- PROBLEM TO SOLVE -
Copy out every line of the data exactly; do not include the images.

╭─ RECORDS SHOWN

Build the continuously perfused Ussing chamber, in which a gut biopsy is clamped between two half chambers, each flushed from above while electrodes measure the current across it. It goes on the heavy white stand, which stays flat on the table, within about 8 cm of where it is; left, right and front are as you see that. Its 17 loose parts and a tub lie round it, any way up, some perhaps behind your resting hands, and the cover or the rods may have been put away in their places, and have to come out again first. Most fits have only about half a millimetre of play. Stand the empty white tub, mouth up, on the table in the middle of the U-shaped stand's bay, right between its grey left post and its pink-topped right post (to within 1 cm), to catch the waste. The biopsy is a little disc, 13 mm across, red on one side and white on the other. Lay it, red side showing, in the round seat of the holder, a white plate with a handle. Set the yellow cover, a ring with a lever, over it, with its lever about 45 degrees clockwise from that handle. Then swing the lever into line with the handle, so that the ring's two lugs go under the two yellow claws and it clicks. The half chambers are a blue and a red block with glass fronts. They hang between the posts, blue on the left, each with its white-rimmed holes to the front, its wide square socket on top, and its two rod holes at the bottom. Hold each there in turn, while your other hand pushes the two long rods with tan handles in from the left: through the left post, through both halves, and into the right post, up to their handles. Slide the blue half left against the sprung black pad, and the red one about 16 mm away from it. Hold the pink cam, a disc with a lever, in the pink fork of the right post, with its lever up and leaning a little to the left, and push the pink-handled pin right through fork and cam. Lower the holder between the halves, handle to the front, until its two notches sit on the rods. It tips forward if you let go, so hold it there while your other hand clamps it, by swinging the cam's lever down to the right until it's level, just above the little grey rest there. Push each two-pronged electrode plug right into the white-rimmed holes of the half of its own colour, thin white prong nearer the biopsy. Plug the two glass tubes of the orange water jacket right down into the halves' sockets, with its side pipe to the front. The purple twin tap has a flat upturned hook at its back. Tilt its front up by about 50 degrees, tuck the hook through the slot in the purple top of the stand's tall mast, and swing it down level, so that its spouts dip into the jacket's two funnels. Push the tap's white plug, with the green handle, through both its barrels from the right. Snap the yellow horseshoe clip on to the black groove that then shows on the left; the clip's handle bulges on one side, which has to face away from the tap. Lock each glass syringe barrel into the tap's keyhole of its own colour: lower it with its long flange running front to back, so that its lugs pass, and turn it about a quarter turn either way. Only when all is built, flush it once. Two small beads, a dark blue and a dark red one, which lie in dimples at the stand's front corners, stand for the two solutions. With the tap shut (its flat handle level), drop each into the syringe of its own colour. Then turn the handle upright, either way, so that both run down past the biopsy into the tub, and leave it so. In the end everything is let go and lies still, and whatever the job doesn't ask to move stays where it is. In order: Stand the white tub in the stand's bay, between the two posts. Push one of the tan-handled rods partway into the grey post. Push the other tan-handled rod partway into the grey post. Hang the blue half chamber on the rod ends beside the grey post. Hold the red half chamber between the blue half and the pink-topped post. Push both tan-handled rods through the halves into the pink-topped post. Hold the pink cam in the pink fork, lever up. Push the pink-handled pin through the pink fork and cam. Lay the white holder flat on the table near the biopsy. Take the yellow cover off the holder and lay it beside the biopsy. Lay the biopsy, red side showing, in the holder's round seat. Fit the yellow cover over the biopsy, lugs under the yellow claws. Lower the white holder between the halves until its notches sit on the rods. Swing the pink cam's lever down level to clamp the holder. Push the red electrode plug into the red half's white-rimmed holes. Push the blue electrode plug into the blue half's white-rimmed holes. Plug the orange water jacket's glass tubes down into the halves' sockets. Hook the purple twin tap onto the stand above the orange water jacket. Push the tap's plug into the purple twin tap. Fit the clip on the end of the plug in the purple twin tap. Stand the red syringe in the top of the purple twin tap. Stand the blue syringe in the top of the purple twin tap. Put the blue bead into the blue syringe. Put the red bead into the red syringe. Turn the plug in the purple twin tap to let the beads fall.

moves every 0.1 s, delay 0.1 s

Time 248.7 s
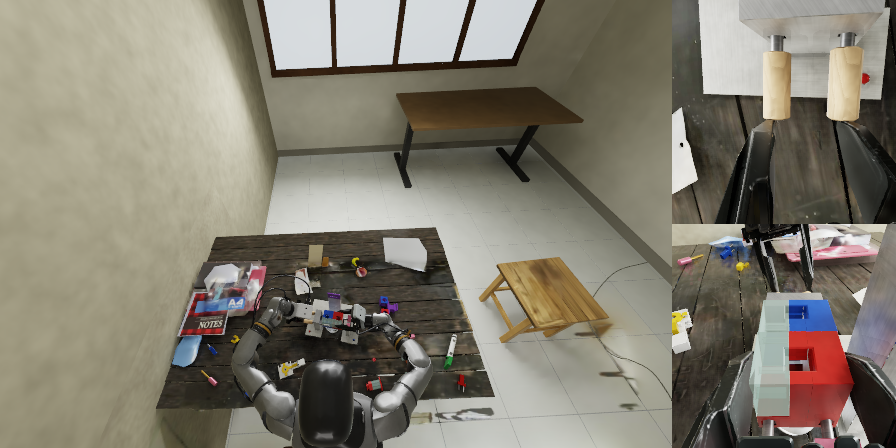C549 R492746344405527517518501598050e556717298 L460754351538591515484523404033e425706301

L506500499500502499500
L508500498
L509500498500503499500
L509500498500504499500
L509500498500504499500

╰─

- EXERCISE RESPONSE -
Build the continuously perfused Ussing chamber, in which a gut biopsy is clamped between two half chambers, each flushed from above while electrodes measure the current across it. It goes on the heavy white stand, which stays flat on the table, within about 8 cm of where it is; left, right and front are as you see that. Its 17 loose parts and a tub lie round it, any way up, some perhaps behind your resting hands, and the cover or the rods may have been put away in their places, and have to come out again first. Most fits have only about half a millimetre of play. Stand the empty white tub, mouth up, on the table in the middle of the U-shaped stand's bay, right between its grey left post and its pink-topped right post (to within 1 cm), to catch the waste. The biopsy is a little disc, 13 mm across, red on one side and white on the other. Lay it, red side showing, in the round seat of the holder, a white plate with a handle. Set the yellow cover, a ring with a lever, over it, with its lever about 45 degrees clockwise from that handle. Then swing the lever into line with the handle, so that the ring's two lugs go under the two yellow claws and it clicks. The half chambers are a blue and a red block with glass fronts. They hang between the posts, blue on the left, each with its white-rimmed holes to the front, its wide square socket on top, and its two rod holes at the bottom. Hold each there in turn, while your other hand pushes the two long rods with tan handles in from the left: through the left post, through both halves, and into the right post, up to their handles. Slide the blue half left against the sprung black pad, and the red one about 16 mm away from it. Hold the pink cam, a disc with a lever, in the pink fork of the right post, with its lever up and leaning a little to the left, and push the pink-handled pin right through fork and cam. Lower the holder between the halves, handle to the front, until its two notches sit on the rods. It tips forward if you let go, so hold it there while your other hand clamps it, by swinging the cam's lever down to the right until it's level, just above the little grey rest there. Push each two-pronged electrode plug right into the white-rimmed holes of the half of its own colour, thin white prong nearer the biopsy. Plug the two glass tubes of the orange water jacket right down into the halves' sockets, with its side pipe to the front. The purple twin tap has a flat upturned hook at its back. Tilt its front up by about 50 degrees, tuck the hook through the slot in the purple top of the stand's tall mast, and swing it down level, so that its spouts dip into the jacket's two funnels. Push the tap's white plug, with the green handle, through both its barrels from the right. Snap the yellow horseshoe clip on to the black groove that then shows on the left; the clip's handle bulges on one side, which has to face away from the tap. Lock each glass syringe barrel into the tap's keyhole of its own colour: lower it with its long flange running front to back, so that its lugs pass, and turn it about a quarter turn either way. Only when all is built, flush it once. Two small beads, a dark blue and a dark red one, which lie in dimples at the stand's front corners, stand for the two solutions. With the tap shut (its flat handle level), drop each into the syringe of its own colour. Then turn the handle upright, either way, so that both run down past the biopsy into the tub, and leave it so. In the end everything is let go and lies still, and whatever the job doesn't ask to move stays where it is. In order: Stand the white tub in the stand's bay, between the two posts. Push one of the tan-handled rods partway into the grey post. Push the other tan-handled rod partway into the grey post. Hang the blue half chamber on the rod ends beside the grey post. Hold the red half chamber between the blue half and the pink-topped post. Push both tan-handled rods through the halves into the pink-topped post. Hold the pink cam in the pink fork, lever up. Push the pink-handled pin through the pink fork and cam. Lay the white holder flat on the table near the biopsy. Take the yellow cover off the holder and lay it beside the biopsy. Lay the biopsy, red side showing, in the holder's round seat. Fit the yellow cover over the biopsy, lugs under the yellow claws. Lower the white holder between the halves until its notches sit on the rods. Swing the pink cam's lever down level to clamp the holder. Push the red electrode plug into the red half's white-rimmed holes. Push the blue electrode plug into the blue half's white-rimmed holes. Plug the orange water jacket's glass tubes down into the halves' sockets. Hook the purple twin tap onto the stand above the orange water jacket. Push the tap's plug into the purple twin tap. Fit the clip on the end of the plug in the purple twin tap. Stand the red syringe in the top of the purple twin tap. Stand the blue syringe in the top of the purple twin tap. Put the blue bead into the blue syringe. Put the red bead into the red syringe. Turn the plug in the purple twin tap to let the beads fall.

moves every 0.1 s, delay 0.1 s

Time 248.7 s
C549 R492746344405527517518501598050e556717298 L460754351538591515484523404033e425706301

L506500499500502499500
L508500498
L509500498500503499500
L509500498500504499500
L509500498500504499500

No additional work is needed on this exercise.